Hello! My name is Ethan. I’m a masters student and research assistant at MIT with Prof. Kevin Esvelt’s group, co-advised by Prof. George Church at Harvard Medical School. I’m also the Co-Founder and President of altLabs, a research non-profit startup that works to develop technologies which reduce risks from pandemics like this one. My research background is in deep learning, statistics, computational biology and synthetic biology, and I’ve published in journals like Nature Methods. I’m also a 2019 Emerging Leader in Biosecurity Fellow with the Johns Hopkins Center for Health Security. I spend most of my time thinking about risks from pandemics and biotechnology.
This document is an amalgamation of scientific literature I’ve read, advice I have received from people I consider to be experts, and the estimates and projections of people who I think are smart and work in biosecurity. At two recent biosecurity conferences attended by myself and my colleagues, the outlook I gave above was broadly shared. At the time of writing, it is as close as possible to my best guess about the facts of the situation, as the preparation measures are those that I actually plan on taking myself. I’ve shared with my friends and family in the hope that the info is helpful to them.
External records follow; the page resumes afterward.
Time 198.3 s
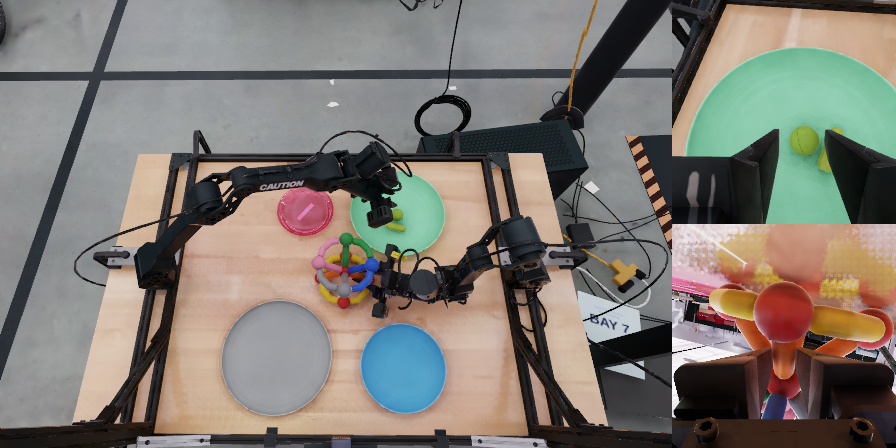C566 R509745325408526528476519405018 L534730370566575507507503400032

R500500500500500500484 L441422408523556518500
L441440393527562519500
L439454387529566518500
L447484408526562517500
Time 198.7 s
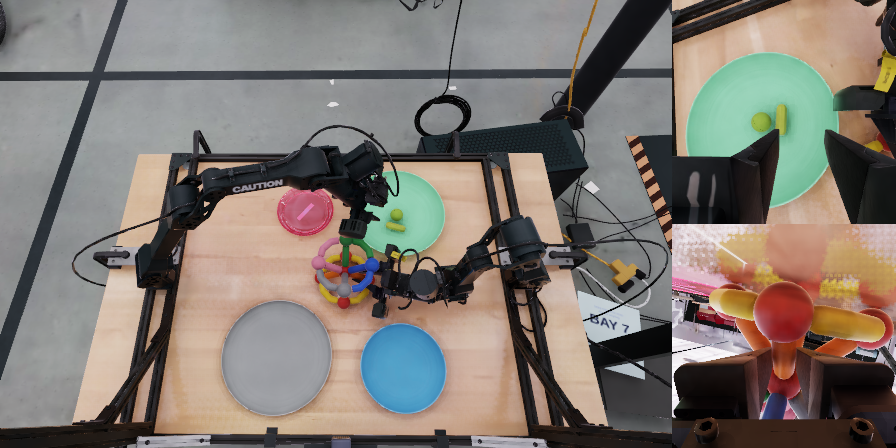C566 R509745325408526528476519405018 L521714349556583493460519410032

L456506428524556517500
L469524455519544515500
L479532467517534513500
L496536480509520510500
I am not a professional epidemiologist or public health professional. As I’ve tried to emphasize in the text, the scientific community, and my interpretation moreso, are highly uncertain. Please seek out other sources of information to get a fuller picture of the situation, and understand that nothing here is a sure bet.
Please also forgive any mistakes or inadequacies. I wrote this document for my family and friends and was not planning on it being shared so widely. I have been swamped by messages, most of them positive but some from people who have been mean and/or trolls. I’m keeping this document online because it seems to be helping some people, but I can’t promise to respond to messages quickly or incorporate your feedback as I work full time and am especially busy right now. The best place to reach me is on twitter DMs @EthanAlley, not by stalking down other contact info. Thanks!
Mandatory disclaimer: The opinions here are my own. They don’t represent my employers.